Calling for Haitian solidarity, he said, “What is most urgent for us is to provide Haitians with temporary shelter, water, food and medical care.”

The United States and humanitarian organizations were also working to ramp up response but in small communities across the quake-struck south, few are believing that the government will respond to their needs — even as they beg for tents and tarps to escape the rain that continued to pour Thursday morning after another powerful aftershock.

That reality, for many residents in Marceline, has given way to a sense of defeat.

On the outskirts of Les Cayes, Marceline is located off Route National 7, a recently paved two-lane highway connecting Les Cayes in the south with the Grand’Anse, the other region that’s been hit.

Along a two-mile stretch, it’s one destructive scene after another as piles of rocks and crumbled cement litter yards where homes, churches and businesses once stood.

“Things are not easy for us here,” said Yvrose Louis-Jeune, 42, whose house was flattened along with that of several other families in Marceline.

“You plant some plantains and before you can pick them someone steals it. We plant plantains, we plant yams, we plant beans but every time they are ready to harvest, a disaster happens.”

Residents say they feel defeated.

Just up the street, there is more destruction. One mound of rubble was a voudou temple, or peristyle, that belonged to Yolene Vital, a well-known mambo or voudou priestess. The house collapsed, burying her and others who were participating in a dance ritual that had gone well into the night before the early morning earthquake. Two bodies were removed, including that of Vital, but at least 24 other people are still buried underneath the ruins, neighbors say.

Isaac Cadet, 6, plays in front of a collapsed house that is still being used as a shelter in Marceline, Haiti, on Aug. 18, 2021. Isaac was trapped in the rubble for 5 hours after the house collapsed; he was rescued by his family.
Isaac Cadet, 6, plays in front of a collapsed house that is still being used as a shelter in Marceline, Haiti, on Aug. 18, 2021. Isaac was trapped in the rubble for 5 hours after the house collapsed; he was rescued by his family. Jose A Iglesias jiglesias@elnuevoherald.com

“Life was hard before. Now it’s become worse,” said Jean-Privillo Lampy, 49, sitting on the side of the road with two friends, one of them with an injured foot, bloodstain seeping through the bandage, just down from the house. “Every time you hear there is bad weather coming you’re never at ease. The churches, the schools where you would take shelter, they are destroyed.”
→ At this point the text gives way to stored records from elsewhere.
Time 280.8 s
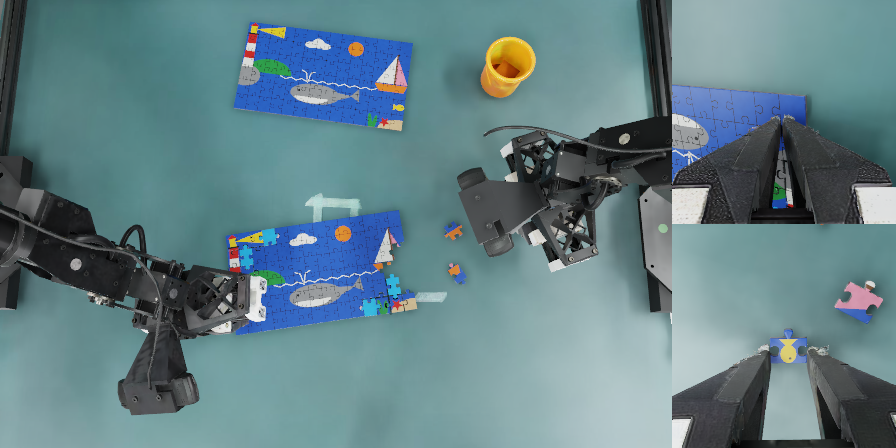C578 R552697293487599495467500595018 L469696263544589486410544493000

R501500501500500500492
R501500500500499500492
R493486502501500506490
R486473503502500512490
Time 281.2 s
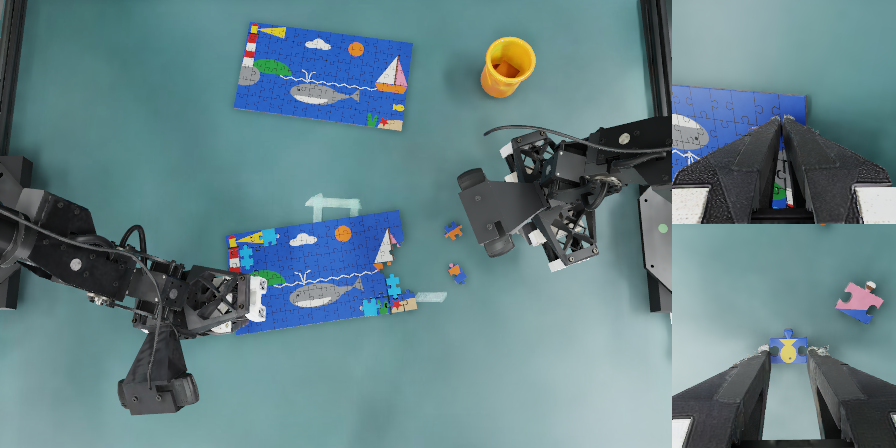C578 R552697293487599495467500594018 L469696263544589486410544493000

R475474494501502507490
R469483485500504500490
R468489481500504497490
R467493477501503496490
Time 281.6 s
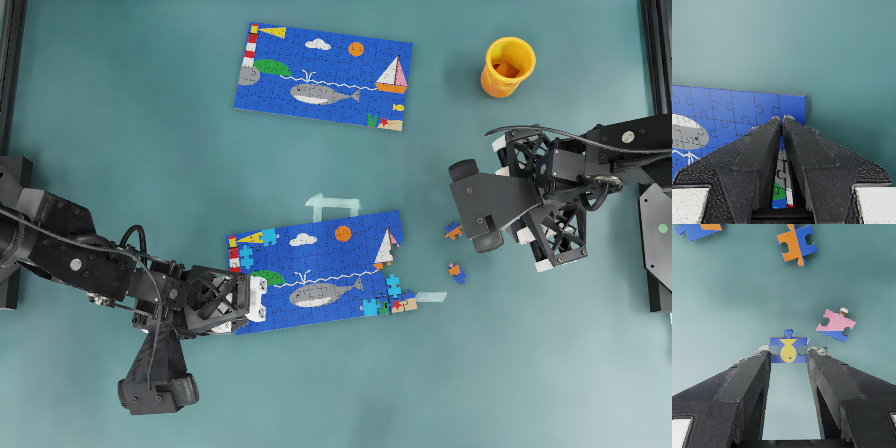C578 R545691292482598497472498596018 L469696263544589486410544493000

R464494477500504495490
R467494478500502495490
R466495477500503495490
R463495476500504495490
There are signs of resilience. At one collapsed house, Isaac Cadet, just 6, played in front of a home that had fallen on him during the quake. He’d been trapped for five hours before his family rescued him.

Still, many people in the isolated villages say it’s as if they’ve been forgotten.
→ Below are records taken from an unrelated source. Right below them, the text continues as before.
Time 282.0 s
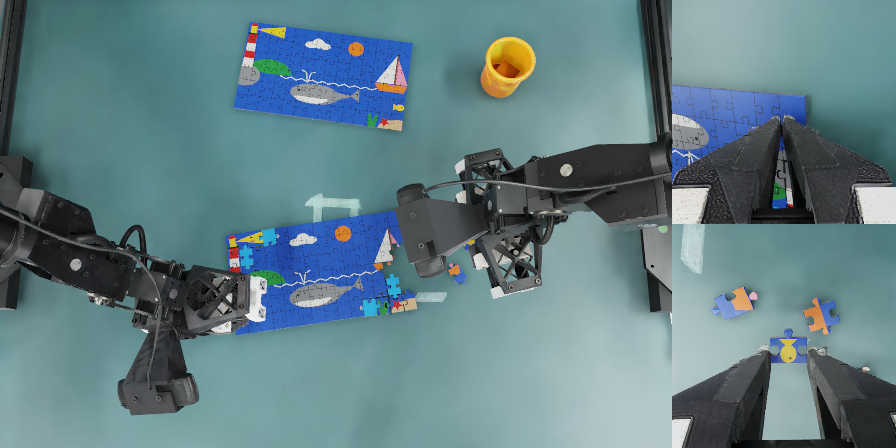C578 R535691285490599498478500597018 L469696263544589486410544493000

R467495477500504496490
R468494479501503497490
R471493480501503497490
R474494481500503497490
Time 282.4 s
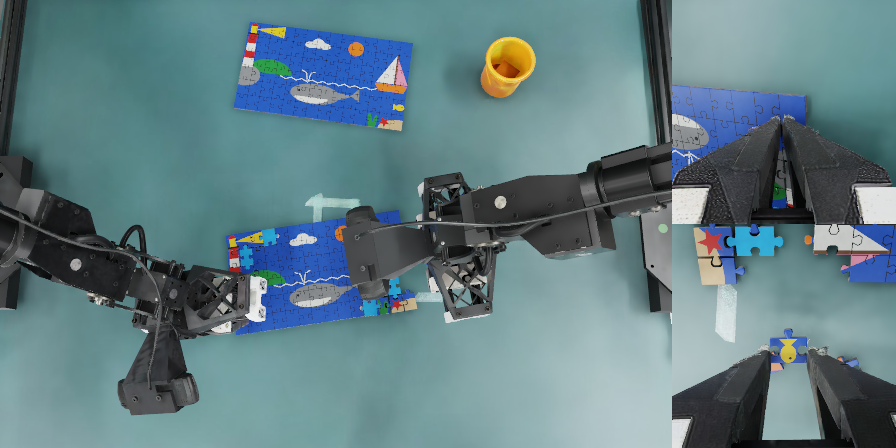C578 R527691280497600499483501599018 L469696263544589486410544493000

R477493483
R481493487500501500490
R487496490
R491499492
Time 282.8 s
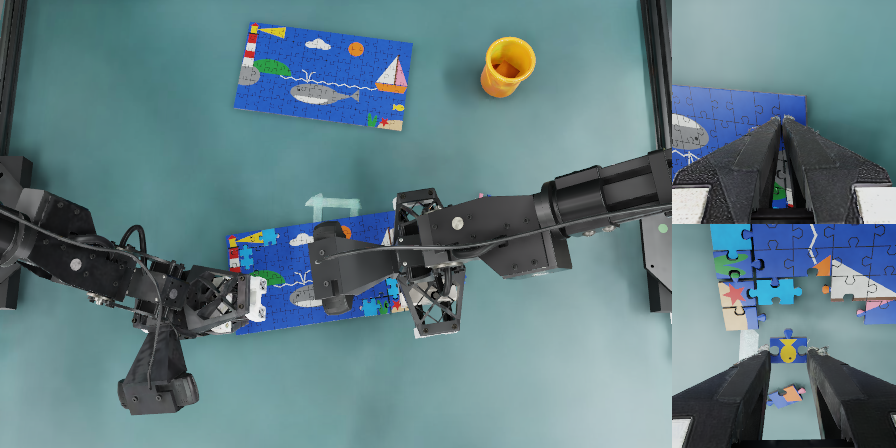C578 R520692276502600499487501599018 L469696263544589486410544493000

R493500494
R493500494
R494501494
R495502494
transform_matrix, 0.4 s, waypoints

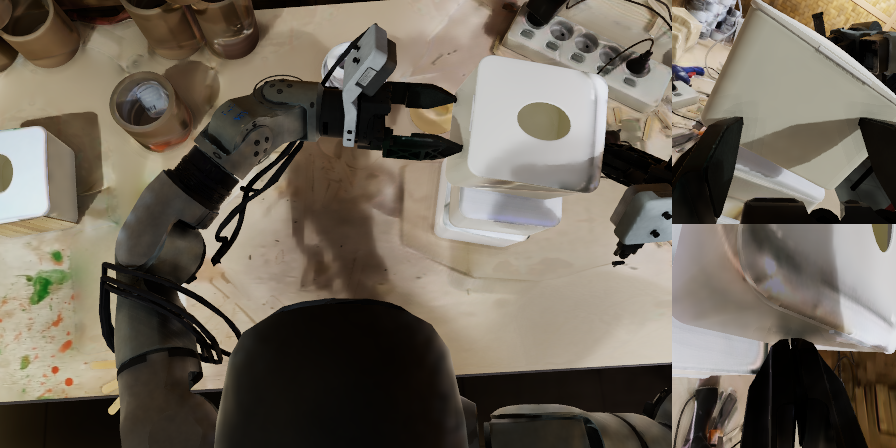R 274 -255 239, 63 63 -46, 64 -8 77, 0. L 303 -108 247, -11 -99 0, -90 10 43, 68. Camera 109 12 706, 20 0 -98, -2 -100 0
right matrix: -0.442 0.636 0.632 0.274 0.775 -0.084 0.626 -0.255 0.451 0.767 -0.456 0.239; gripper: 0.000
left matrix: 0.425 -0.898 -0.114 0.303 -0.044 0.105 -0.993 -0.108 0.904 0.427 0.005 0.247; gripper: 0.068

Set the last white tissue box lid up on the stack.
“They don’t remember us over here,” said Loudie Jean-Baptiste, 48. “We don’t exist.”

On Thursday, as a World Food Program helicopter landed in Les Cayes and 13 U.S. Coast Guard helicopters flew the Haitian skies continuing airlifts, the government defended its response, saying it was working non-stop to provide assistance.

Public works vehicles were out there unblocking roads, some of which were blocked again by boulders brought down by Tropical Depression Grace, and its third convoy was traveling to cities struck by the quake. Since the weekend, hot meals had been delivered, said Jerry Chandler, the head of the Office of Civil Protection.

Still the aid rollout was slow and quake victims’ patience was wearing thin as local volunteers continue to get quake victims to hospitals in the capital with the help of the U.S. Coast Guard, which made news of the two doctors kidnapped in Port-au-Prince especially infuriating for some.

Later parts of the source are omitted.